Since the thermal barrier according to the invention is created by providing a transition zone rather than by the adiabatic properties of the material from which the barrier element is constructed, the material may, but need not, have adiabatic properties.
In water body areas where there is no wall/edge/side but only an irregular bottom of the water body, the length and position of both FBE (2 a) and SBE (2 b) can be adjusted to meet the parameters mentioned herein.
When positioned within the body of water, the first barrier element and the second barrier element form an Overlap Length (OL), as depicted on fig. 4. The Overlap Length (OL) is not necessarily a fixed length because it may vary due to water level, different bottom surfaces, and other factors that may slightly vary the overlap length even though the lengths of the FBE and SBE remain unchanged. Any variation in overlap length due to these and other factors is understood to be within the definition of Overlap Length (OL) according to the present invention.
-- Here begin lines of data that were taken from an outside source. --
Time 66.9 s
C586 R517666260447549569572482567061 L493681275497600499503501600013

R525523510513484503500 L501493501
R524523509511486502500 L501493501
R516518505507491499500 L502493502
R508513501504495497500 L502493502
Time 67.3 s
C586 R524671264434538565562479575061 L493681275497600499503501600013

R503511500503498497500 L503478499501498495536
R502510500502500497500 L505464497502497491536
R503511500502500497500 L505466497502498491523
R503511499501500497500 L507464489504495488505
As depicted in fig. 4, 6 and 7, the second barrier element (2 b) is positioned at a Horizontal Distance (HD) from the first barrier element (2 a), which creates a transition zone (4) that allows for partial enclosure of water (preferably hot water) and thus minimizes heat loss. The Horizontal Distance (HD) is not necessarily a fixed distance, but may vary depending on many factors, such as the nature of the bottom of the body of water, the natural or regulated temperature of the water, the effects of water currents and waves, variations in tide or water level, and the size of the area to be partially enclosed. Any change in Horizontal Distance (HD) due to these and other factors is understood to be within the definition of Horizontal Distance (HD) according to the invention. The Horizontal Distance (HD) is always greater than zero in order to achieve a partially enclosed effect, rather than a complete physical separation of the two regions. The Horizontal Distance (HD) is preferably a distance sufficient to create a transition zone. Preferably, the Horizontal Distance (HD) is equal to or lower than the Overlap Length (OL) between the first barrier element and the second barrier element, such that a ratio of the Horizontal Distance (HD) to the Overlap Length (OL) of at least 1:1 is produced. Other ratios that fall within the scope of the invention are at least about 2:3, at least about 4:5, at least about 1:3, and at least about 1:2. Ratios falling within about 1:1 and about 1:4 are preferred.
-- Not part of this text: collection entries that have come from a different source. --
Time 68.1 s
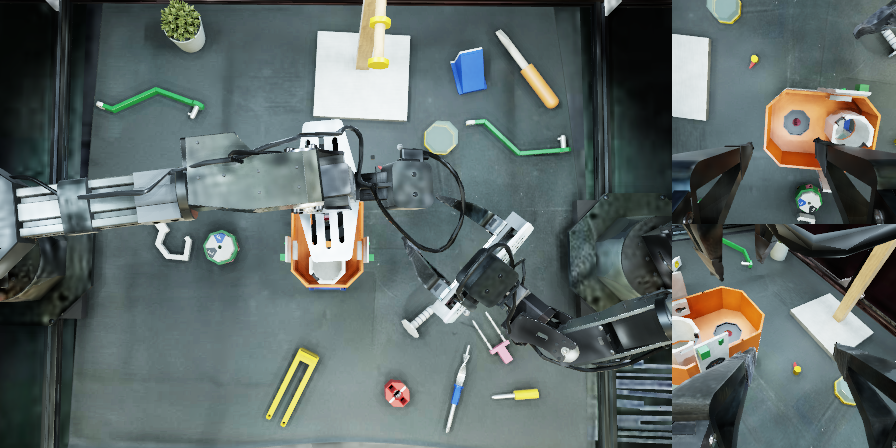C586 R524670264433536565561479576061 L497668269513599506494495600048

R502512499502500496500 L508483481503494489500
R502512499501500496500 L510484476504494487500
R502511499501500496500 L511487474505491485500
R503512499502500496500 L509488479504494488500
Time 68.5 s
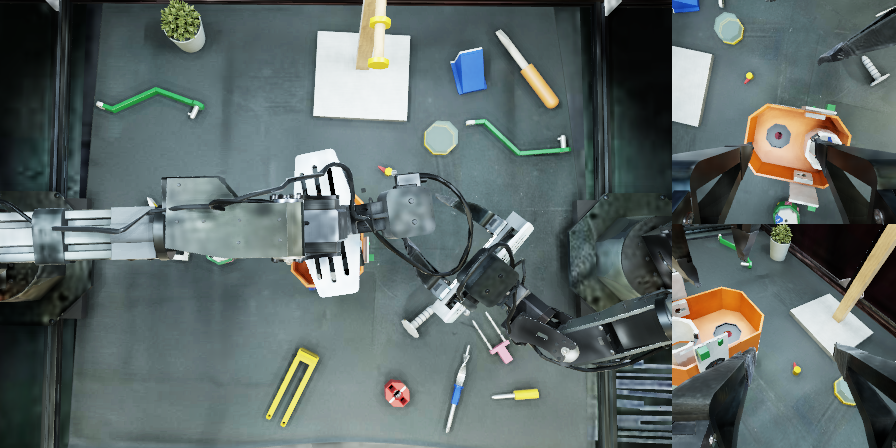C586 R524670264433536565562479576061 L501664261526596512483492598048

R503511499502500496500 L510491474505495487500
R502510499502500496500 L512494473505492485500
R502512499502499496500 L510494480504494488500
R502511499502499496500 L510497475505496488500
Both the Horizontal Distance (HD) and the Overlap Length (OL) are expressed as averages, as their position may be slightly affected due to the effects of tides and currents. Preferably, the Horizontal Distance (HD) and the Overlap Length (OL) are expressed as 24 hour averages.
The Horizontal Distance (HD) may be at least about 20cm, and preferably at least about 35cm, and more preferably at least or about 40cm, from the first barrier element (2 a), and wherein the Overlap Length (OL) is at least about 20cm, and preferably at least about 35cm, and more preferably at least or about 40cm. This allows for thermal confinement of the hot water and creates a "hot plug" while still providing a hydraulic connection on both sides of the body of water. The first barrier element and the second barrier element may be configured as shown in fig. 3 and 4.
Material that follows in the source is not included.